Se il matrimonio non è più quello tra uomo e donna, ma tra persone che generalmente “si amano” allora non si vede perché negarlo a tre o più amanti che decidano di vivere insieme, non necessariamente di sesso diverso, o a quattro, cinque, e via dicendo, con conseguenze evidentemente paradossali ed insostenibili: quante forme di matrimonio possibili si possono inventare?

Chi ragiona in questo modo, perde di vista che gli eventuali benefici legati al matrimonio non sono concessi ai singoli cittadini, bensì alla famiglia, ovvero alla forma sociale con cui uomo e donna si sono impegnati a garantire il futuro della società tramite il seguito delle generazioni.

Di più. La normalità e la finalità in questione non sono del singolo individuo, quanto piuttosto quella della coppia che si unisce col vincolo del matrimonio con lo scopo implicito di poter garantire la cellula sociale primaria ed idonea per accogliere la nuova vita.
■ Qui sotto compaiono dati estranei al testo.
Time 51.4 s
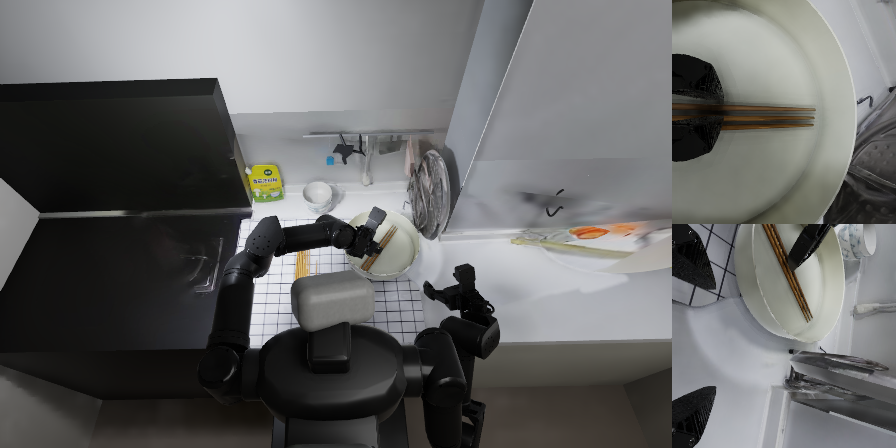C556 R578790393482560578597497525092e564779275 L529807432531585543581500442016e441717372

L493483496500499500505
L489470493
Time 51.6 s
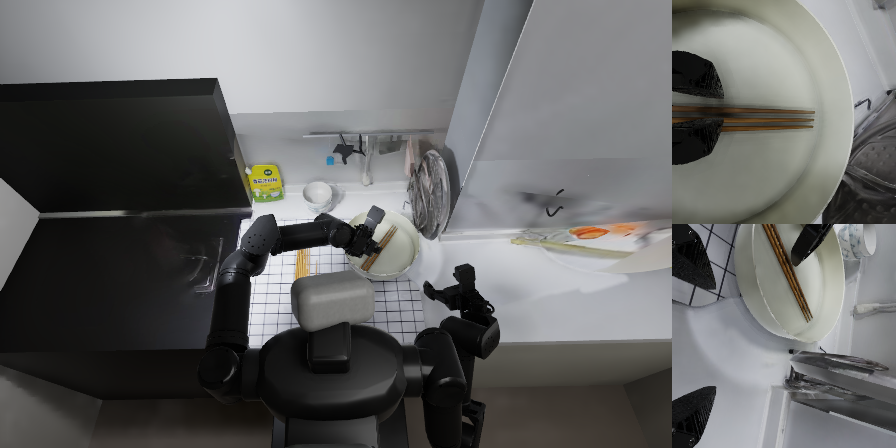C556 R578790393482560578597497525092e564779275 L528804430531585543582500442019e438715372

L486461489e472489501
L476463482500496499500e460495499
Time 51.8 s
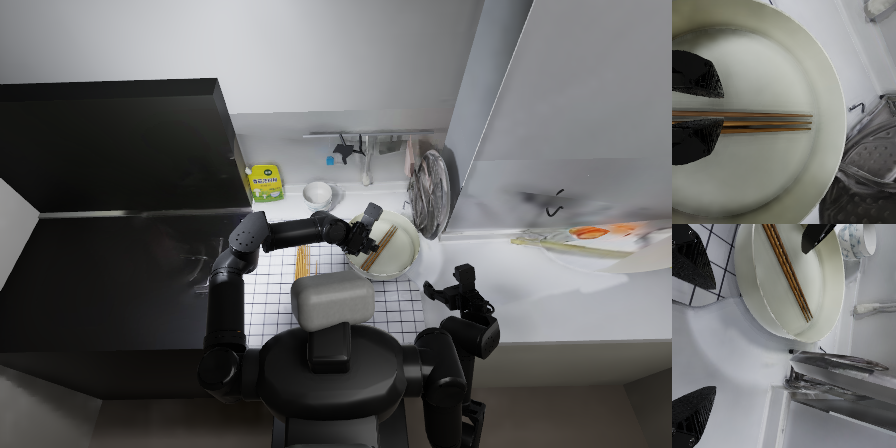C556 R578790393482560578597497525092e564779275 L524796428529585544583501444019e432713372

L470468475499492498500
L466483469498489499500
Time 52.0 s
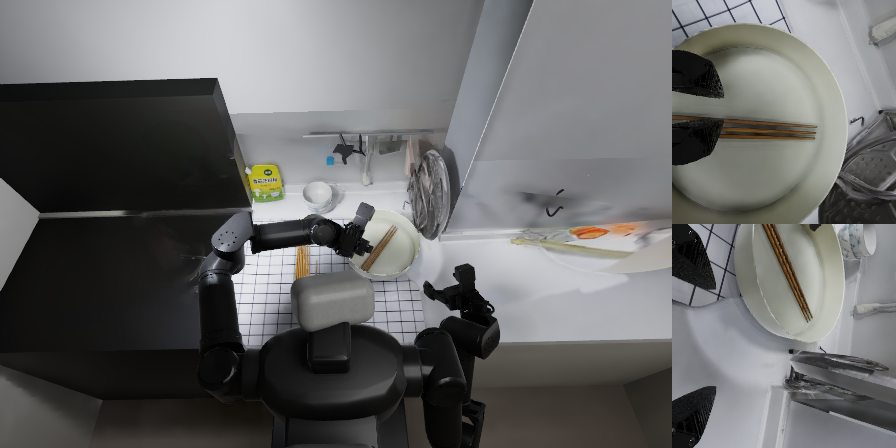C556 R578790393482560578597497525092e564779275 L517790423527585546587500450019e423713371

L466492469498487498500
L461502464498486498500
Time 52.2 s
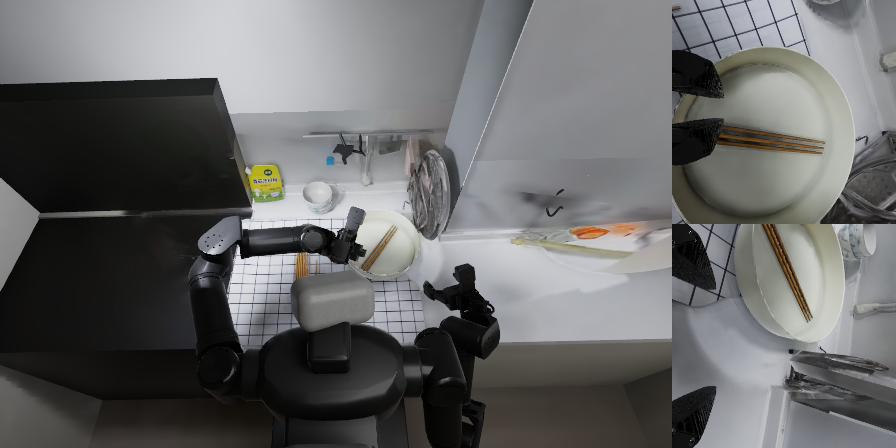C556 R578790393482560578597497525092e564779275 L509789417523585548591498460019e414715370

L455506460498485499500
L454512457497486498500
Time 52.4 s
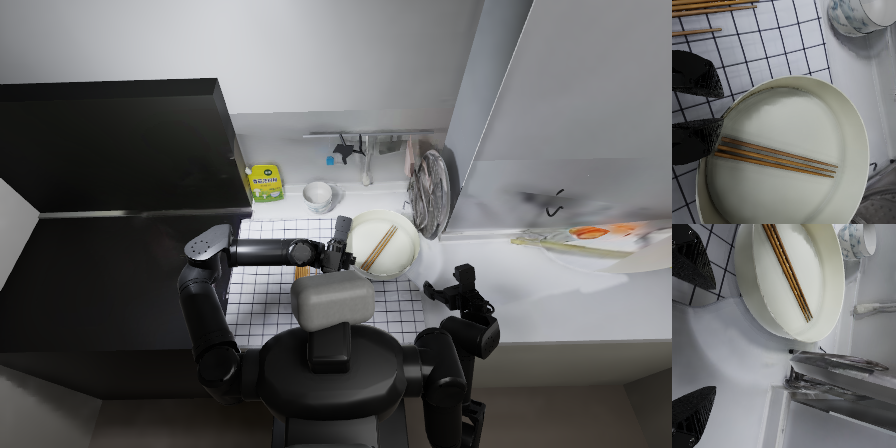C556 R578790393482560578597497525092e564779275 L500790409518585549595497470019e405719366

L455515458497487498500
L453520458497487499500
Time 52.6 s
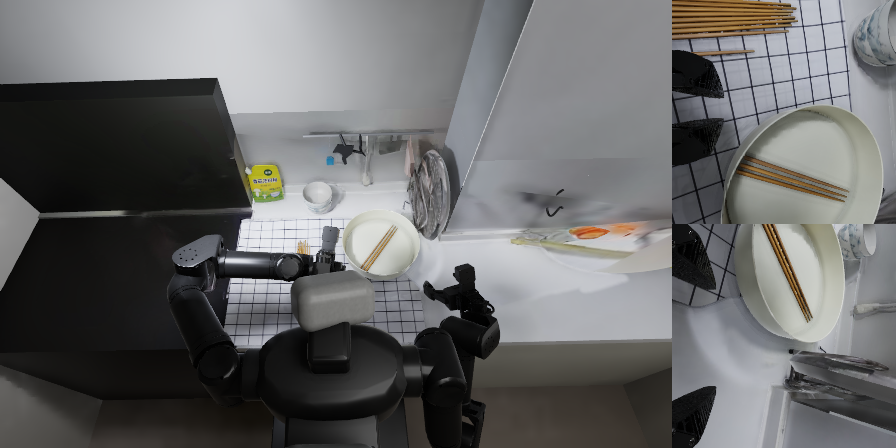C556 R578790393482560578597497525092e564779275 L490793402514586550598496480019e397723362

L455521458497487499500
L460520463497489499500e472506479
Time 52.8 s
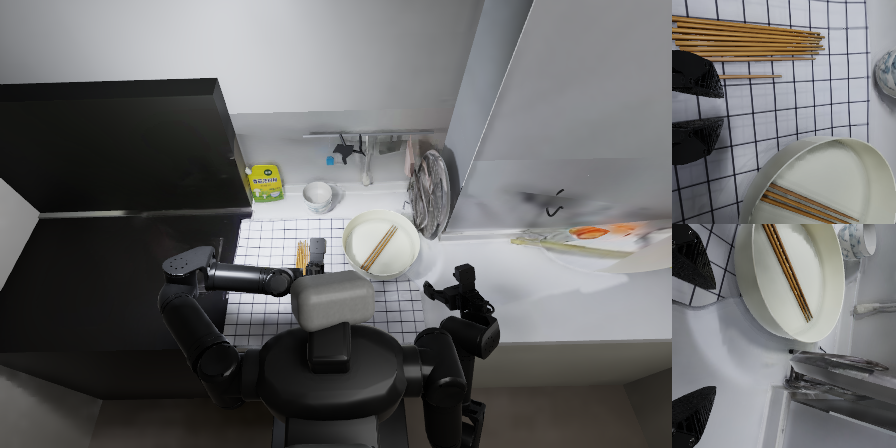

Per questo, come aveva già spiegato l’antropologo Claude Lévi-Strauss, “Se è vero che la natura ha espulso l’uomo, e che la società persiste ad opprimerlo, l’uomo può almeno rovesciare a proprio vantaggio i poli del dilemma, e ricercare la società della natura per meditare in essa sulla natura della società [...] La società appartiene all’ambito della cultura, mentre la famiglia è l’emanazione, a livello sociale, di quei requisiti naturali senza i quali non ci potrebbe essere la società, né, in fondo, il genere umano. L’uomo può vincere la natura solo conformandosi alle sue leggi. Perciò la società deve dare alla famiglia un quid di riconoscimento“. (C. Lévi-Strauss, Razza e storia e altri studi di antropologia, Einaudi, pp. 92 e 176).